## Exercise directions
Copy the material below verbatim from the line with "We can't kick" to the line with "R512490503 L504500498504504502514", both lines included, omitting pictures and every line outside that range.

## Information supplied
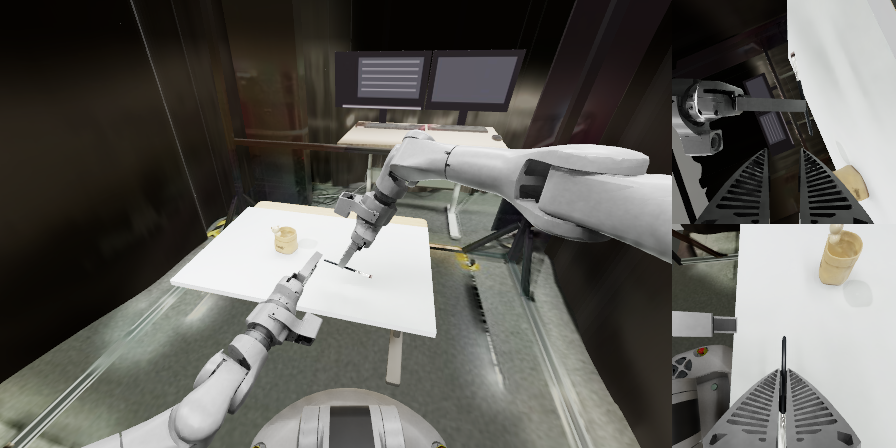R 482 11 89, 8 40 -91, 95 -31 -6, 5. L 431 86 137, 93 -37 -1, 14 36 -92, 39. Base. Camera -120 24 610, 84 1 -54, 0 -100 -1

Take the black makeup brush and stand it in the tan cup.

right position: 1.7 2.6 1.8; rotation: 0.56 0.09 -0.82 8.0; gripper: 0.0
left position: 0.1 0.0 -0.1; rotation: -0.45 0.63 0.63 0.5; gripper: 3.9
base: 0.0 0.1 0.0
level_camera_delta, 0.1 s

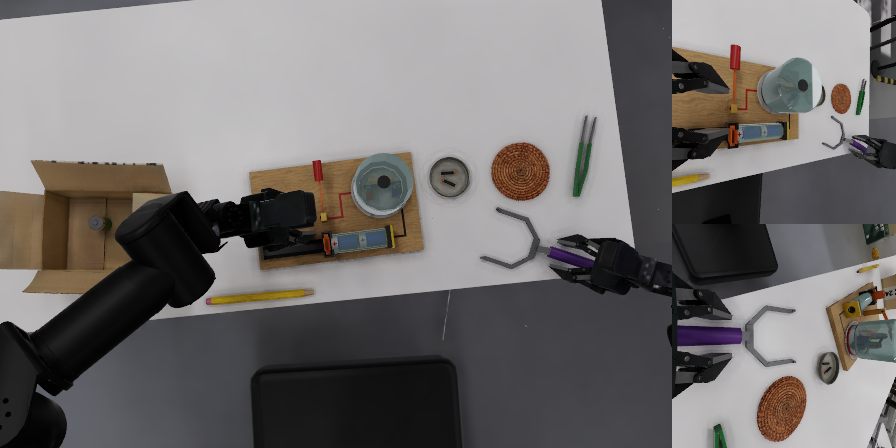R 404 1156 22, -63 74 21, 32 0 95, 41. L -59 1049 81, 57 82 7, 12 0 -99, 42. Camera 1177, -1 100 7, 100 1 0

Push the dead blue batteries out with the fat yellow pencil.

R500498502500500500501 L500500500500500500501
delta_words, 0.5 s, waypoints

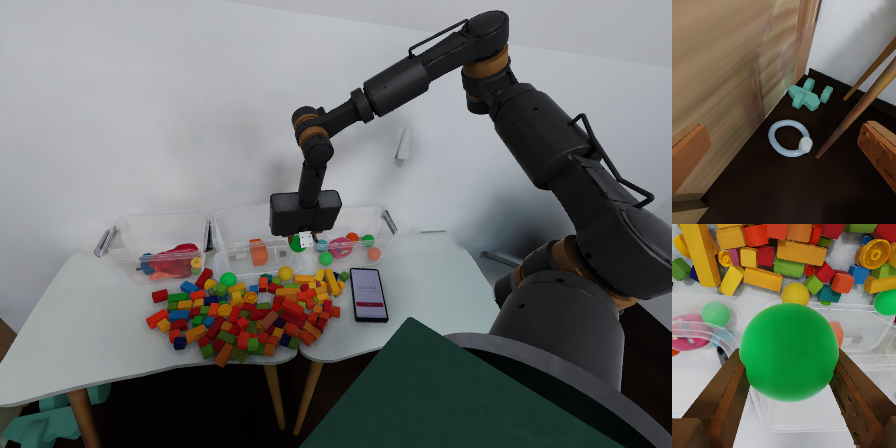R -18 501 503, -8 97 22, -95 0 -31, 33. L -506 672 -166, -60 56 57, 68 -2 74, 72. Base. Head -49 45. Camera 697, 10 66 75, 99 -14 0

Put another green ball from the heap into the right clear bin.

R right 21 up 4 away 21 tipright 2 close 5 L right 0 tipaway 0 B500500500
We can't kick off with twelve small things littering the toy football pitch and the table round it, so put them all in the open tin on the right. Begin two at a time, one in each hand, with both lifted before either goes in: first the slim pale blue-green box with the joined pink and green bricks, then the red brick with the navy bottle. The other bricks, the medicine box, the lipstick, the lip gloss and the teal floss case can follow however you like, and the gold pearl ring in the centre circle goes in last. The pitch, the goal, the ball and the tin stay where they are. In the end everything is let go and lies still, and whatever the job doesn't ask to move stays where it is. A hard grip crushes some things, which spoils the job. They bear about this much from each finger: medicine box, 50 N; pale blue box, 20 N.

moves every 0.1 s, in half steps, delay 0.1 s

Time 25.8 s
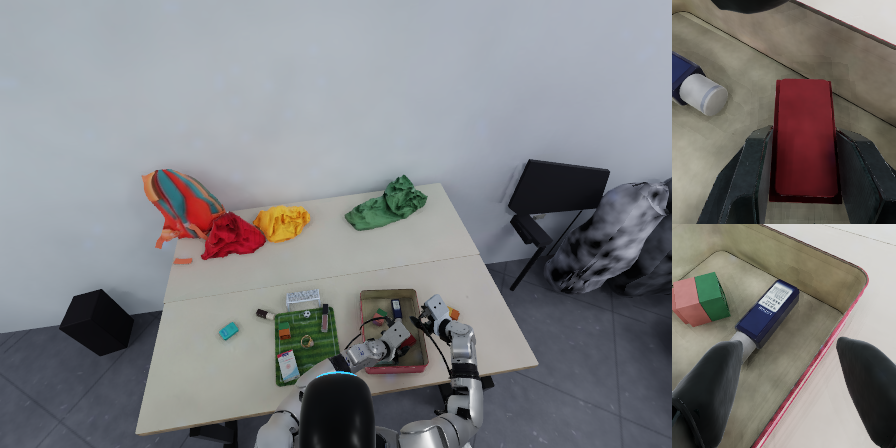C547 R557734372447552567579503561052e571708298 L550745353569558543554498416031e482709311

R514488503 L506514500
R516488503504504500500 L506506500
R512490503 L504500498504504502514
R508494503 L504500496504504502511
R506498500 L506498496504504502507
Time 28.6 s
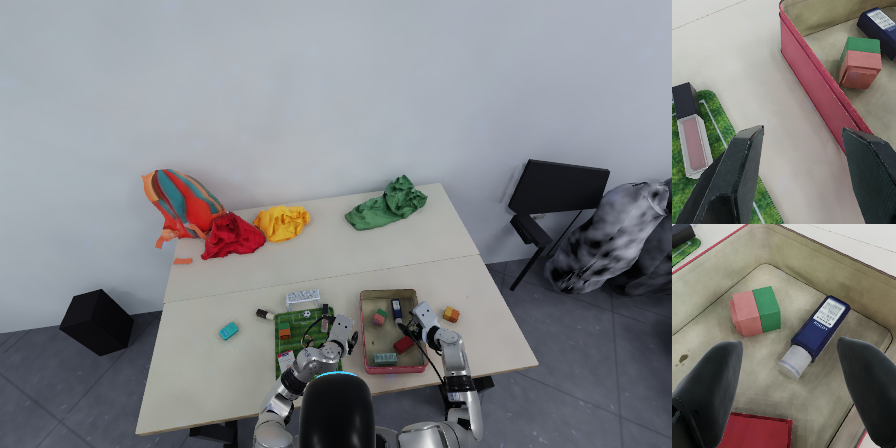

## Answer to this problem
We can't kick off with twelve small things littering the toy football pitch and the table round it, so put them all in the open tin on the right. Begin two at a time, one in each hand, with both lifted before either goes in: first the slim pale blue-green box with the joined pink and green bricks, then the red brick with the navy bottle. The other bricks, the medicine box, the lipstick, the lip gloss and the teal floss case can follow however you like, and the gold pearl ring in the centre circle goes in last. The pitch, the goal, the ball and the tin stay where they are. In the end everything is let go and lies still, and whatever the job doesn't ask to move stays where it is. A hard grip crushes some things, which spoils the job. They bear about this much from each finger: medicine box, 50 N; pale blue box, 20 N.

moves every 0.1 s, in half steps, delay 0.1 s

Time 25.8 s
C547 R557734372447552567579503561052e571708298 L550745353569558543554498416031e482709311

R514488503 L506514500
R516488503504504500500 L506506500
R512490503 L504500498504504502514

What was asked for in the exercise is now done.